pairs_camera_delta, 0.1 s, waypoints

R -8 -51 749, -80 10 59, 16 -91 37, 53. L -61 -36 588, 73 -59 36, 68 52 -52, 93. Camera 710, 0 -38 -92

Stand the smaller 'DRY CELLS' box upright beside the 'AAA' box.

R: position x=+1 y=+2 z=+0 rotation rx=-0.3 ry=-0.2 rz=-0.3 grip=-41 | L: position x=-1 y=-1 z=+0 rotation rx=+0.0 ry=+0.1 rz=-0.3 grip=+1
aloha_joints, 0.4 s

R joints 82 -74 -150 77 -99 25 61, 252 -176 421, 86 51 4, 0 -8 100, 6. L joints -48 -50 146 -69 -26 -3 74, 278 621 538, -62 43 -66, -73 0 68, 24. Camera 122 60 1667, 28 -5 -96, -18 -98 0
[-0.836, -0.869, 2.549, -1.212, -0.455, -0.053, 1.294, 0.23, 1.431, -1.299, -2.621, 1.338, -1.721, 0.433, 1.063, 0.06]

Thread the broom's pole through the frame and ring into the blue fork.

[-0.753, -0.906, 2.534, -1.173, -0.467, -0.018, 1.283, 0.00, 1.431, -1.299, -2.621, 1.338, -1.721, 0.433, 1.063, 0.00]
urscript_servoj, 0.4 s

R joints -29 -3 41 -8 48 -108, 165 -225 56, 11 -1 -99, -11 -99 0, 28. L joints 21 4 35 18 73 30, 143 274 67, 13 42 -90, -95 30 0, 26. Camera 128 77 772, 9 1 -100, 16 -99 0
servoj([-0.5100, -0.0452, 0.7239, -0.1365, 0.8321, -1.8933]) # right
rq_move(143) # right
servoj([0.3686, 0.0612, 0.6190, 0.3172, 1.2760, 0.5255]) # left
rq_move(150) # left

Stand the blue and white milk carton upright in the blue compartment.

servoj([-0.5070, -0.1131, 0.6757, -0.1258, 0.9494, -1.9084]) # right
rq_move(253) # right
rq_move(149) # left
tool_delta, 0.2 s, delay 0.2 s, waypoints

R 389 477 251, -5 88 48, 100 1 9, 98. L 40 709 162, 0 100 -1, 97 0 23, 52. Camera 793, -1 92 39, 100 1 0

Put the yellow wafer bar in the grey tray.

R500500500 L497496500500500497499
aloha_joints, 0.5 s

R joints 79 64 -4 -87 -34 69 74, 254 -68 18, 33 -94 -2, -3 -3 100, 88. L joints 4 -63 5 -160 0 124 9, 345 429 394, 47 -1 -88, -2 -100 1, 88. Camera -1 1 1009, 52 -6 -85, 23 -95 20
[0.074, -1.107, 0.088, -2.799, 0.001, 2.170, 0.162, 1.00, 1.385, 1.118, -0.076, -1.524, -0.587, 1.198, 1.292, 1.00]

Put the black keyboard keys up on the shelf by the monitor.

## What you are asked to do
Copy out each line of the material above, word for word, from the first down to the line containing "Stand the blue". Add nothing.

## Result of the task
pairs_camera_delta, 0.1 s, waypoints

R -8 -51 749, -80 10 59, 16 -91 37, 53. L -61 -36 588, 73 -59 36, 68 52 -52, 93. Camera 710, 0 -38 -92

Stand the smaller 'DRY CELLS' box upright beside the 'AAA' box.

R: position x=+1 y=+2 z=+0 rotation rx=-0.3 ry=-0.2 rz=-0.3 grip=-41 | L: position x=-1 y=-1 z=+0 rotation rx=+0.0 ry=+0.1 rz=-0.3 grip=+1
aloha_joints, 0.4 s

R joints 82 -74 -150 77 -99 25 61, 252 -176 421, 86 51 4, 0 -8 100, 6. L joints -48 -50 146 -69 -26 -3 74, 278 621 538, -62 43 -66, -73 0 68, 24. Camera 122 60 1667, 28 -5 -96, -18 -98 0
[-0.836, -0.869, 2.549, -1.212, -0.455, -0.053, 1.294, 0.23, 1.431, -1.299, -2.621, 1.338, -1.721, 0.433, 1.063, 0.06]

Thread the broom's pole through the frame and ring into the blue fork.

[-0.753, -0.906, 2.534, -1.173, -0.467, -0.018, 1.283, 0.00, 1.431, -1.299, -2.621, 1.338, -1.721, 0.433, 1.063, 0.00]
urscript_servoj, 0.4 s

R joints -29 -3 41 -8 48 -108, 165 -225 56, 11 -1 -99, -11 -99 0, 28. L joints 21 4 35 18 73 30, 143 274 67, 13 42 -90, -95 30 0, 26. Camera 128 77 772, 9 1 -100, 16 -99 0
servoj([-0.5100, -0.0452, 0.7239, -0.1365, 0.8321, -1.8933]) # right
rq_move(143) # right
servoj([0.3686, 0.0612, 0.6190, 0.3172, 1.2760, 0.5255]) # left
rq_move(150) # left

Stand the blue and white milk carton upright in the blue compartment.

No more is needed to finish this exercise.